In most cases, they require a deposit, which is used alongside the mortgage to purchase your property. The larger your deposit, the more likely you are to be accepted with better (lower) interest rates.
They vary in length but can run for up to 40 years depending on your individual circumstances. Mortgages are available with fixed rates (same payment every month) or variable rates (payment could change over time), and can be in both sole or joint names.
Pros |
Cons |
Become a homeowner: Mortgages can get you onto the property ladder. |
High upfront costs: Deposits, conveyancing costs, and other fees can mount up. |
Build equity: As you pay off the loan, you build equity in your home. |
Risk of repossession: Missed payments can mean losing your home. |
Car finance loans
Car finance loans are specifically for purchasing vehicles. There are different types of car finance loans available, and they are often secured by the car itself. Some will allow you to take them out in joint names.
Pros |
Cons |
Lower interest rates: Can be lower than unsecured loans because the car serves as collateral. |
Risk of repossession: If you can't make payments, the lender can repossess the car. |
Fixed terms: Predictable monthly payments. |
Depreciation: Most cars lose value over time, which can affect the loan-to-value ratio. |
Credit-building loans
Credit-building loans can be a useful way for people with limited or no credit history to establish credit. They are often for small amounts and designed to help build a positive credit profile.

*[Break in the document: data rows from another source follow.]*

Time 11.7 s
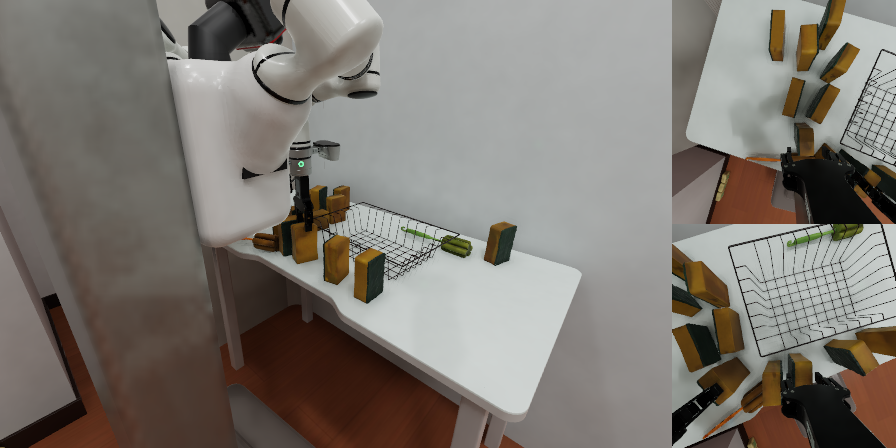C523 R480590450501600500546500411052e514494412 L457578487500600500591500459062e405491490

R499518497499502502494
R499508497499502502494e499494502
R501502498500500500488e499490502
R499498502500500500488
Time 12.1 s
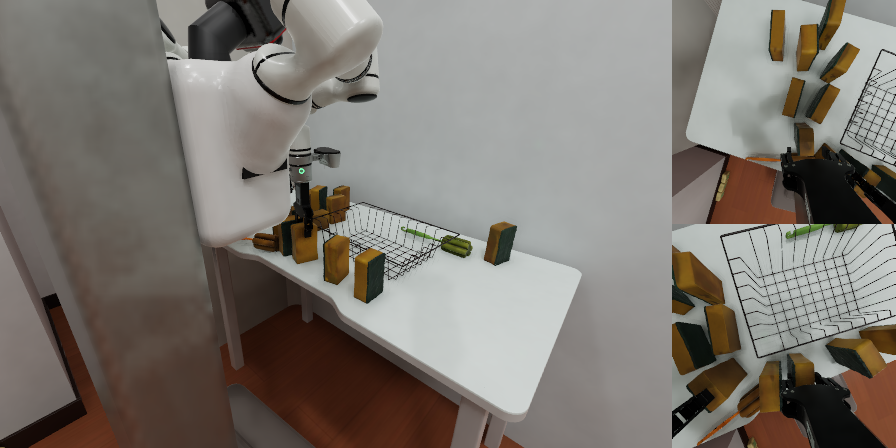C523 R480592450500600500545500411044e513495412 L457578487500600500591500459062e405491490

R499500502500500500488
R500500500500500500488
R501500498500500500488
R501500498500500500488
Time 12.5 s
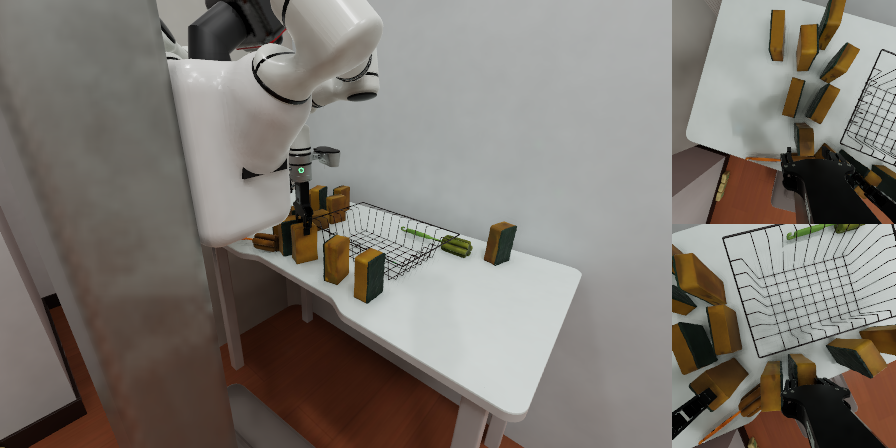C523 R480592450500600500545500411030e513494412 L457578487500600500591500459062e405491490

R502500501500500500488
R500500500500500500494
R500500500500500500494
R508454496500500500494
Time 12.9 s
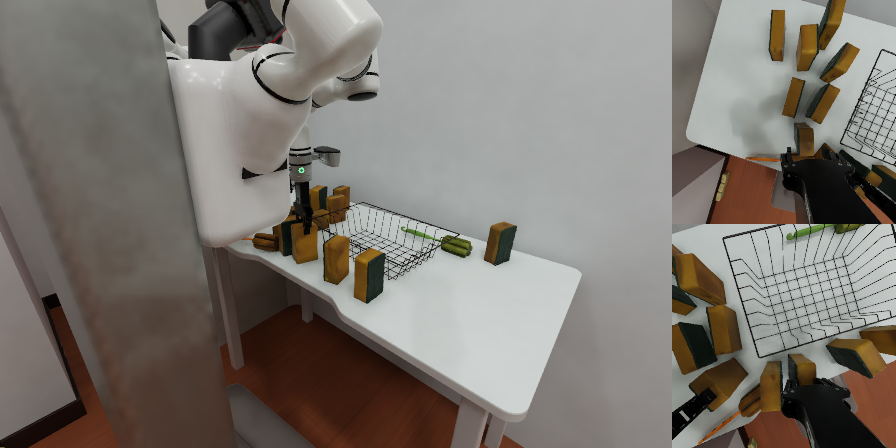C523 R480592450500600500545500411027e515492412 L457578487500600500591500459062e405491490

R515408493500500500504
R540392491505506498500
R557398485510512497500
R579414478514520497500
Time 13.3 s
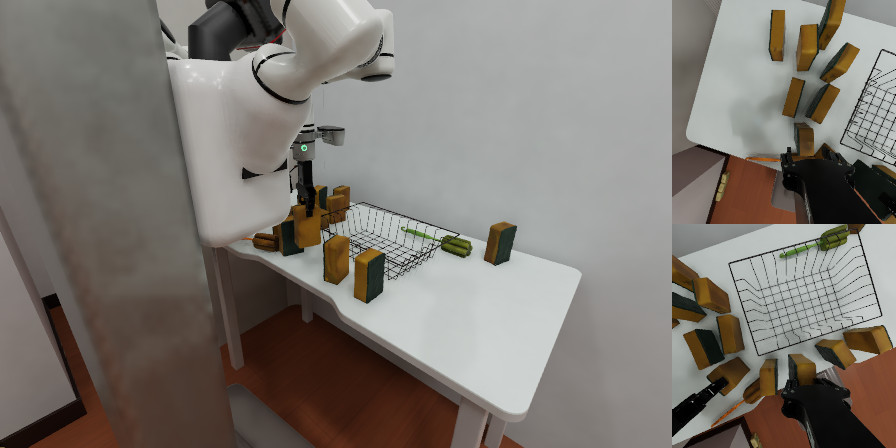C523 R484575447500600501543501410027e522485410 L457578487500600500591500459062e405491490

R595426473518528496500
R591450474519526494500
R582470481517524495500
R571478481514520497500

The lender holds the loan amount in an account, which you make monthly payments to. Once the loan is paid off, you are given access to the funds. These loans sometimes come with subscription fees.
Pros |
Cons |
Build your credit score: Can help you build a credit history to improve your chances of accessing credit in the future. |
Delayed access to funds: You’re unable to access the funds until you have paid off the loan. |
Easier acceptance: Eligibility is less credit focused given the loan’s nature. |
Subscription fees: Some lenders will charge subscription fees in order to take out a credit-building loan. |
Student loans
Student loans help cover the cost of education, including tuition, fees, and living expenses. There are provided by the government through the Student Loans Company.
Pros |
Cons |
Lower interest rates: Student loans often have low rates, although these depend on when you started your course. |
Debt burden: Can accumulate significant debt over time. |
Deferred payments: Payments only begin once you are earning above a certain salary threshold. This threshold also depends on when you began studying. |
Limited use: Funds must be used for educational expenses. |
Payday loans
Payday loans are short-term loans designed to help you get by until you’re next paid. This means you’re usually expected to pay them back within a month.
Although they’re quick to get, they come with large costs. Interest rates can be very high, and improper use can result in unmanageable debt, so they’re best saved for emergencies.